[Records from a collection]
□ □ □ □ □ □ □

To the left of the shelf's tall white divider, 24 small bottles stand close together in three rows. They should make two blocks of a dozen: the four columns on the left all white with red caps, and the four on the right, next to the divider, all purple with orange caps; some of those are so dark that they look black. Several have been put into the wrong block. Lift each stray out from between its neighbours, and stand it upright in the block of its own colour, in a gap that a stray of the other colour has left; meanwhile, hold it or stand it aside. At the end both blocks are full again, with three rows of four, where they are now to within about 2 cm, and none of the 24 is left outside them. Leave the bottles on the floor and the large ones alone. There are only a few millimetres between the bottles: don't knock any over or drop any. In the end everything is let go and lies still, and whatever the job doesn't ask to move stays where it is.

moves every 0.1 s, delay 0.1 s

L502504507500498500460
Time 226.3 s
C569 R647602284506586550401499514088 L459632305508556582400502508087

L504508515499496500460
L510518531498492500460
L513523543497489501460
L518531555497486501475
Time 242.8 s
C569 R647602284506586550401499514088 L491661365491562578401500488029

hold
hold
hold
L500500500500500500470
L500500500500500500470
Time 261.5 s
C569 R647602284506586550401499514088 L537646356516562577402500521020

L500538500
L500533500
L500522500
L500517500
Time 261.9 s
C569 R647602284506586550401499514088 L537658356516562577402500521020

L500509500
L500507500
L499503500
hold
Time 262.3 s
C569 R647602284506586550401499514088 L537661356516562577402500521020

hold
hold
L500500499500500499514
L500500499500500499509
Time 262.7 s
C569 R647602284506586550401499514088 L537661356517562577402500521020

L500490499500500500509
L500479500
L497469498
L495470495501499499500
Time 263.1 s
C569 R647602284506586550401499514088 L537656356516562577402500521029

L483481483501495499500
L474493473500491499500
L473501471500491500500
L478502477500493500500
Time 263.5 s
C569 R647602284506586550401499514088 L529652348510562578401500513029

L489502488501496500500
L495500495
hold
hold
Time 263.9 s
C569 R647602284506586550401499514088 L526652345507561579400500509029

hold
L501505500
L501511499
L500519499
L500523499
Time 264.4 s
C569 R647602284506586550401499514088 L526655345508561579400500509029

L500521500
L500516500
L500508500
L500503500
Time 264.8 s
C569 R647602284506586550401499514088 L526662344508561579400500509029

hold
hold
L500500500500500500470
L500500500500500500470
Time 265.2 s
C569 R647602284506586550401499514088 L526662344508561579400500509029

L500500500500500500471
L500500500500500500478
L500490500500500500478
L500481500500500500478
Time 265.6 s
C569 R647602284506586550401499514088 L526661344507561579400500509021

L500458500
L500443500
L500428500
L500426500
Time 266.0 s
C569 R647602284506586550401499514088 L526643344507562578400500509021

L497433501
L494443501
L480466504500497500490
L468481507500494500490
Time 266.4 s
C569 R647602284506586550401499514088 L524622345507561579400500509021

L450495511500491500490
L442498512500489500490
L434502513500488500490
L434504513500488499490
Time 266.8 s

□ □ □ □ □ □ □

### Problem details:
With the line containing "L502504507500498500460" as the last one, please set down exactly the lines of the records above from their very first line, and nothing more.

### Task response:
To the left of the shelf's tall white divider, 24 small bottles stand close together in three rows. They should make two blocks of a dozen: the four columns on the left all white with red caps, and the four on the right, next to the divider, all purple with orange caps; some of those are so dark that they look black. Several have been put into the wrong block. Lift each stray out from between its neighbours, and stand it upright in the block of its own colour, in a gap that a stray of the other colour has left; meanwhile, hold it or stand it aside. At the end both blocks are full again, with three rows of four, where they are now to within about 2 cm, and none of the 24 is left outside them. Leave the bottles on the floor and the large ones alone. There are only a few millimetres between the bottles: don't knock any over or drop any. In the end everything is let go and lies still, and whatever the job doesn't ask to move stays where it is.

moves every 0.1 s, delay 0.1 s

L502504507500498500460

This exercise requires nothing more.